Convergence of Ia fibres from synergistic and antagonistic muscles onto interneurones inhibitory to soleus in humans.

1. The possibility that Ia afferent fibres from the gastrocnemius medialis (GM) and from the tibialis anterior (TA) muscle could converge on to a single interneuronal pool inhibitory to the soleus motoneurones was investigated. 2. The soleus H reflex, evoked by tibial nerve stimulation in the popliteal fossa, was conditioned by separate or combined stimulation of the nerves to the GM or TA muscles. Stimulus intensity was below the motor threshold (MTh), and the conditioning‐test intervals were such as to evoke short‐latency inhibition of the soleus H reflex. Care was taken to avoid current spread and artifacts connected with the closeness in time and space of the conditioning and test stimuli. 3. Separate stimulation of both GM and TA nerves was able to induce significant inhibitory effects on the H reflex amplitude at stimulus strengths larger than 0.75 x MTh, on the average. Combined stimulation of the two nerves was able to reduce the H reflex at lower stimulus strengths, at which either nerve was ineffective alone. 4. Conditioning stimulus strengths close to the MTh reduced the H reflex to approximately 80% of the control value, both on single and combined stimulation, i.e. saturation of the inhibitory effect was found. 5. By extrapolating the regression line through the normalized data from all subjects, it was assumed that the smallest stimulus strength necessary to drive the inhibitory interneurones to threshold was, on the average, 0.5 and 0.6 x MTh, on combined and separate nerve stimulation, respectively. 6. Tonic voluntary activation of the soleus abolished the inhibitory effects of both separate and combined stimulations.

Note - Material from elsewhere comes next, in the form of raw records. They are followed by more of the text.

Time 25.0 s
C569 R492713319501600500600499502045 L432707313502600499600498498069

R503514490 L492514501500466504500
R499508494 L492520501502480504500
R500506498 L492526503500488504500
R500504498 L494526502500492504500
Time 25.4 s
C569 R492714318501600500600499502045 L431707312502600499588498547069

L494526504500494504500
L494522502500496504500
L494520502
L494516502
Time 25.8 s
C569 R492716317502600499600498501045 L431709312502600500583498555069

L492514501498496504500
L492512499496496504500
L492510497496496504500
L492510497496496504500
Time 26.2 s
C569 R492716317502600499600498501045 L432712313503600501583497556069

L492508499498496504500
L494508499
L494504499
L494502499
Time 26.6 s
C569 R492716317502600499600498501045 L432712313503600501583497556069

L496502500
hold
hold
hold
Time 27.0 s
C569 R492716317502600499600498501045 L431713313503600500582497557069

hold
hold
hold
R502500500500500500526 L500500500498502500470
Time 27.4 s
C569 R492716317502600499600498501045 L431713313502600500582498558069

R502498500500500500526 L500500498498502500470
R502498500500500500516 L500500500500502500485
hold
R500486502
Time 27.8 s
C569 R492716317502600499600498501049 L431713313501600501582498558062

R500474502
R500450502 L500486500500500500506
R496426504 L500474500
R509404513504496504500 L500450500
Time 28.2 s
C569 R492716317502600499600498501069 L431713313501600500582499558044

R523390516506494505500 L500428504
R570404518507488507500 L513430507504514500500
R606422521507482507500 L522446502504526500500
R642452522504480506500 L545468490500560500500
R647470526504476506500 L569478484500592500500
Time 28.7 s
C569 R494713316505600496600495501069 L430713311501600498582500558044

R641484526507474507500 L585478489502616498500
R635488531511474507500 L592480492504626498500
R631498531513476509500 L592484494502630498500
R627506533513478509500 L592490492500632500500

This was tested on the H reflex, on the rectified and averaged EMG, and on the peristimulus histogram of single motor unit discharge. 7. The findings strongly suggest the existence of spatial summation of the effects from GM and TA muscle at the level of a single interneuronal pool. Most probably, the responsible afferent fibres are group I spindle afferents, and the interneurones those mediating the reciprocal inhibition. The data do not support the notion of parallel pathways, exclusive to each nerve.